Understanding Toxic Erythema of Chemotherapy
Toxic erythema of chemotherapy encompasses a range of non-allergic skin eruptions. These reactions typically manifest as red or purplish patches and raised areas on the skin, often accompanied by swelling, tenderness, and itching. In some cases, blistering may also occur, and the affected skin can peel or shed its outer layers as it heals.
The condition commonly appears on the hands and feet, as well as in skin folds such as the armpits, groin, and scrotum. Other areas like the elbows, knees, and ears can also be affected. These lesions usually develop within a few days to a few weeks after chemotherapy administration, sometimes even appearing a month after the drug is given.
Chemotherapy Agents and Risk Factors
Toxic erythema of chemotherapy is caused by the direct toxic effects of certain chemotherapy agents on skin cells. These agents can accumulate in the skin, particularly in areas with higher concentrations of sweat glands, leading to the characteristic inflammatory reaction. The skin of the hands and feet may have higher levels of certain chemotherapy drugs, contributing to localized toxicity.

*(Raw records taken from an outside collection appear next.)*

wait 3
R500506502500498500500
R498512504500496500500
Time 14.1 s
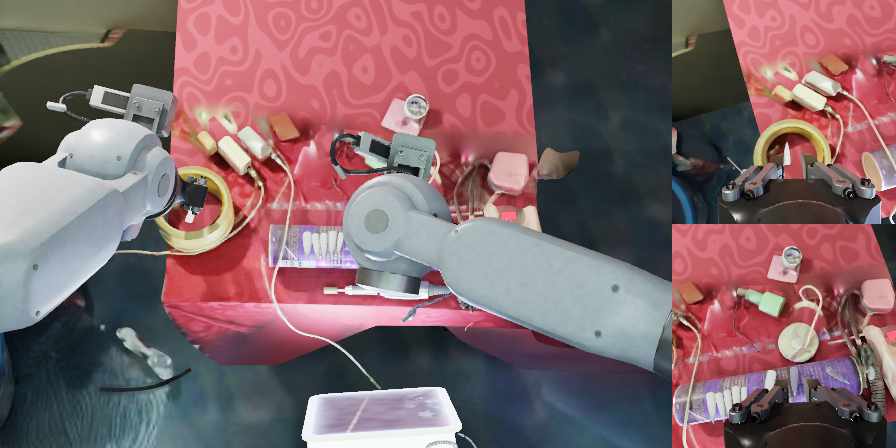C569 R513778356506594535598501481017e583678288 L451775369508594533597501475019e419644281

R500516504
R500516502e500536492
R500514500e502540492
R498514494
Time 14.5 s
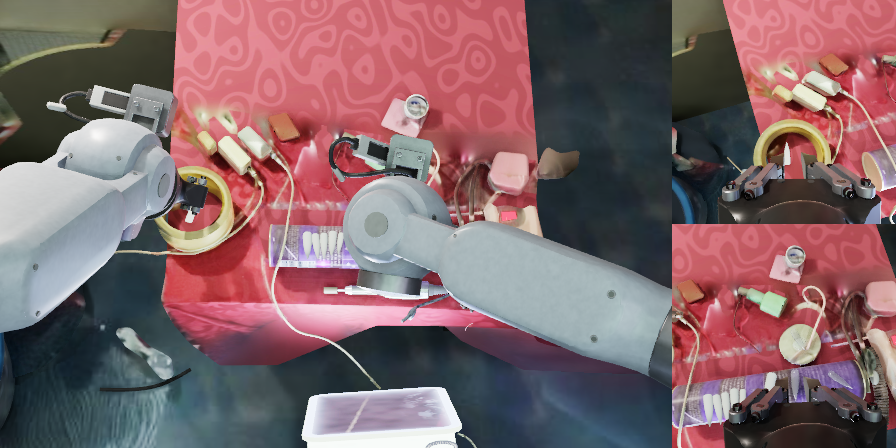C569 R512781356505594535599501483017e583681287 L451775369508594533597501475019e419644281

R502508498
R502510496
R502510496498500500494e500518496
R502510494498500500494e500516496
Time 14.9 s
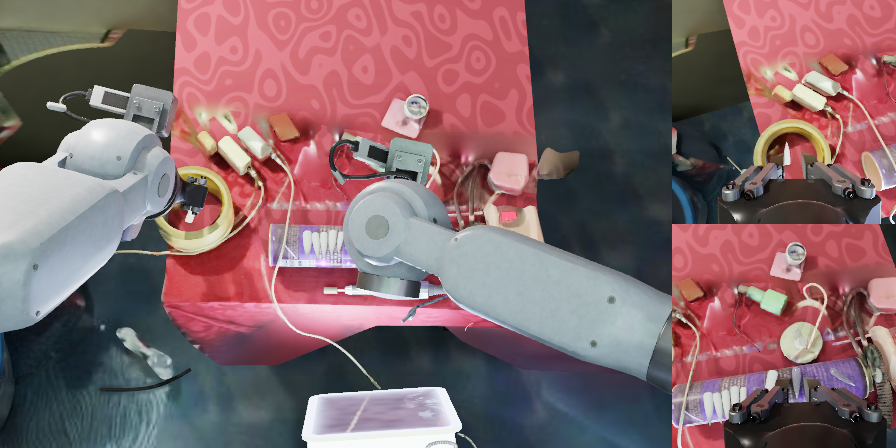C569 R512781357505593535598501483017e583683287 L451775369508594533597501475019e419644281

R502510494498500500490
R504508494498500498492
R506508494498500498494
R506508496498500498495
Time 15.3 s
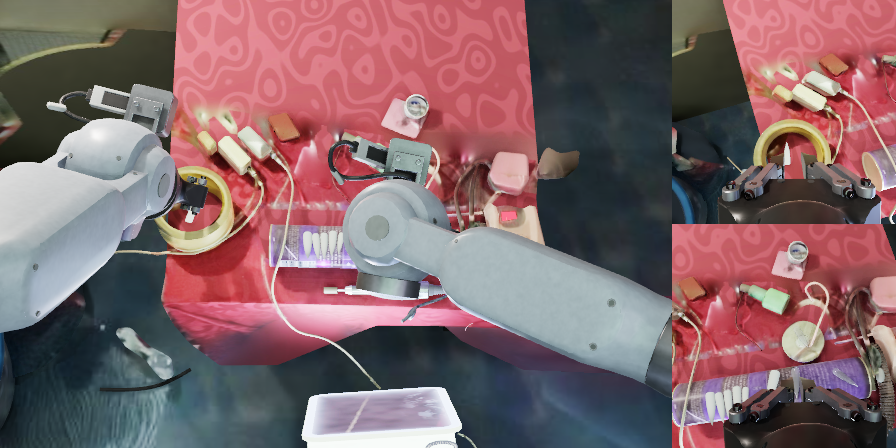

Several chemotherapy drugs and classes are associated with TEC, including:
- Anthracyclines (e.g., doxorubicin)
- Antimetabolites (e.g., capecitabine, 5-fluorouracil)
- Cytarabine
- Taxanes (e.g., docetaxel, paclitaxel)
- Methotrexate
- Liposomal doxorubicin (can cause more severe TEC)
- Gemcitabine, clofarabine, pralatrexate, and intravenous busulfan
The risk of developing TEC can increase with each dose of chemotherapy. Factors like the specific drug, dosage, and treatment duration can influence its occurrence and severity.

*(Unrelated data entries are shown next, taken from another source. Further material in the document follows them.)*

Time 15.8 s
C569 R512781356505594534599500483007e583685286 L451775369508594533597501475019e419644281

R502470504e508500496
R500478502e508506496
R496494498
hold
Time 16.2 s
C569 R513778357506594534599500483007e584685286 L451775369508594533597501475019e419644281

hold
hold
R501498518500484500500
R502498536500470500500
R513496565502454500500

Management and Symptom Relief
Managing toxic erythema of chemotherapy often involves a combination of approaches aimed at reducing symptoms and supporting skin healing. Adjusting the chemotherapy dose or temporarily stopping the treatment may be necessary to allow the skin to recover. This decision is made in close consultation with the healthcare team.

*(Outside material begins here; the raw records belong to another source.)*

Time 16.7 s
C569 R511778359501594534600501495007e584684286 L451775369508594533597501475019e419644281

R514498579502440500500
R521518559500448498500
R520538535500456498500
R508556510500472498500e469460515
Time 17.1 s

Supportive care measures are a primary component of TEC management. These include applying high-potency topical corticosteroids and emollients to the affected areas, which can help reduce inflammation and soothe the skin. Cool compresses and elevating the affected limbs can also provide relief from pain and swelling. Oral medications like pain relievers can manage discomfort, and in severe cases, systemic corticosteroids may be used. Emerging strategies include the use of high-dose vitamin D, which has shown promising results in some patients, leading to rapid improvement in symptoms within days.
When to Contact Your Healthcare Team
Prompt communication with your healthcare team is important if you experience symptoms of toxic erythema of chemotherapy. You should contact them if you notice any new or worsening skin redness, swelling, tenderness, or the development of blisters.
It is also important to seek medical attention if the pain becomes severe or interferes significantly with daily activities. Signs of infection, such as pus, increasing warmth, new or increased pain, or a fever (oral temperature over 100.5°F), require immediate contact with your medical team. Your healthcare team can provide guidance on managing symptoms and determine if any adjustments to your treatment plan are necessary.